Little kids especially love dipping, so try nut butters, mustard, yogurt, hummus, pasta sauce, or salad dressing along with fruits and vegetables to get them to try new things or eat more.

Make it fun

Pizza, tacos and quesadillas are great ways to get veggies in kids. Make pizza night or taco night an event at home. Pitas, flatbread, English muffins and bagels are fun choices for individual pizzas. Have a range of veggies (broccoli, spinach, artichokes, mushrooms, bell peppers) and meat, and let your child pick her own toppings.

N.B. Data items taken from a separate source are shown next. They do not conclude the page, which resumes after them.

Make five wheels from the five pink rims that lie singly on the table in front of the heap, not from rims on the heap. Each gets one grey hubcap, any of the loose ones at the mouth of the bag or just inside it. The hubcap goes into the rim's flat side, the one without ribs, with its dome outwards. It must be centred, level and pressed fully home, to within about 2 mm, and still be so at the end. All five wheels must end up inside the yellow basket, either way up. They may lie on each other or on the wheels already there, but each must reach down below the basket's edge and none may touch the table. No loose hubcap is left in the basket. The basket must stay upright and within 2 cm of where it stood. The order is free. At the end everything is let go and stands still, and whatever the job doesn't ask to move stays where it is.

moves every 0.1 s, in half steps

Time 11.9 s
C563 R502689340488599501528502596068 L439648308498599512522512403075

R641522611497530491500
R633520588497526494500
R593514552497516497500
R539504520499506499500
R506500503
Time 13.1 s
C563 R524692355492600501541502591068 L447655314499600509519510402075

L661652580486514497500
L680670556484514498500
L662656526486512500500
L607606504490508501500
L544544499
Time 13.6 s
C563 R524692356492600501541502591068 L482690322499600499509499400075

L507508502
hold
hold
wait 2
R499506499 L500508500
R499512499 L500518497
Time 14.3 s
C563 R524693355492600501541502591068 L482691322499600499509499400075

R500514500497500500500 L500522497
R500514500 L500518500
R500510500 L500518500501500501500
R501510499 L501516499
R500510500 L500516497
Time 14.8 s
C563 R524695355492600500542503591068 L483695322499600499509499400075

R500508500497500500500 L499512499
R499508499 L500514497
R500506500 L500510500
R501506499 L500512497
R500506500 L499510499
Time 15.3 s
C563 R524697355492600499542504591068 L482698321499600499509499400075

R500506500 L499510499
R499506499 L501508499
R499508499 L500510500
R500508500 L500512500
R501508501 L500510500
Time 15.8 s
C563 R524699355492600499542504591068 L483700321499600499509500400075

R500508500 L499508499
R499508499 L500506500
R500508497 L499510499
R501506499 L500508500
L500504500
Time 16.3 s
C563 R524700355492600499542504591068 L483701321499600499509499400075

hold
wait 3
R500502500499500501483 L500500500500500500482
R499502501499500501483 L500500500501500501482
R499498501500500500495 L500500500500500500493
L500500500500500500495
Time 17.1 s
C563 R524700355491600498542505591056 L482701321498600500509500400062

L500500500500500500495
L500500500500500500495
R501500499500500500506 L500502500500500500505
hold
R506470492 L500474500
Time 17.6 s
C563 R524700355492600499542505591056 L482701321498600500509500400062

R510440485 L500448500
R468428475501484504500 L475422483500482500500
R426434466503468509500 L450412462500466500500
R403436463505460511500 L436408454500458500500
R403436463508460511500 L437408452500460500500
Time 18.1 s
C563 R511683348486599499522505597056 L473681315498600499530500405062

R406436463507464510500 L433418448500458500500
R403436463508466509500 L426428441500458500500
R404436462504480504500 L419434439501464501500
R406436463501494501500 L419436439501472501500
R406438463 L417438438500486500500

Same for taco night. Some ideas are cucumbers, tomatoes, avocado, mushrooms, black beans, and corn. Remember to pile the veggies on your own pizza and tacos as well.

Keep trying

Don't give up. The experts say it takes something like 10 or 11 tries before a kid will accept a new food. Space out the introduction of new foods, and mix it up in fun ways. If your child is older, take him to the grocery store and let him pick out a new fruit or vegetable to try.

Hide the vegetables

Puree vegetables in things your child likes such as pasta sauce. Offer pureed vegetable soups with bread for dipping. Make fruit smoothies with veggies mixed in. Easy vegetables for smoothies are softened carrots or sweet potatoes, greens, beets and cucumbers.

Get the kids involved

Let your kids help with the grocery shopping and cooking. Ask them what they want to eat and try to accommodate in a healthy way.

Watch your tone and set the expectation

Trying new foods and recipes is fun! Share that enthusiasm with the kids.

Offer healthy choices with an even tone. Try not to sound like you're expecting them to say "no." Give them choices between two things you find acceptable.

Bribe them

If all else fails, bribery usually works. Put the broccoli on the plate first, and only when that's gone do you get the mac and cheese. I keep dessert treats at home that I approve of, and if the plate is clean, they get dessert. But only if the plate is clean!


What works for you? What do you do to combat the influences of school, parties and commercials?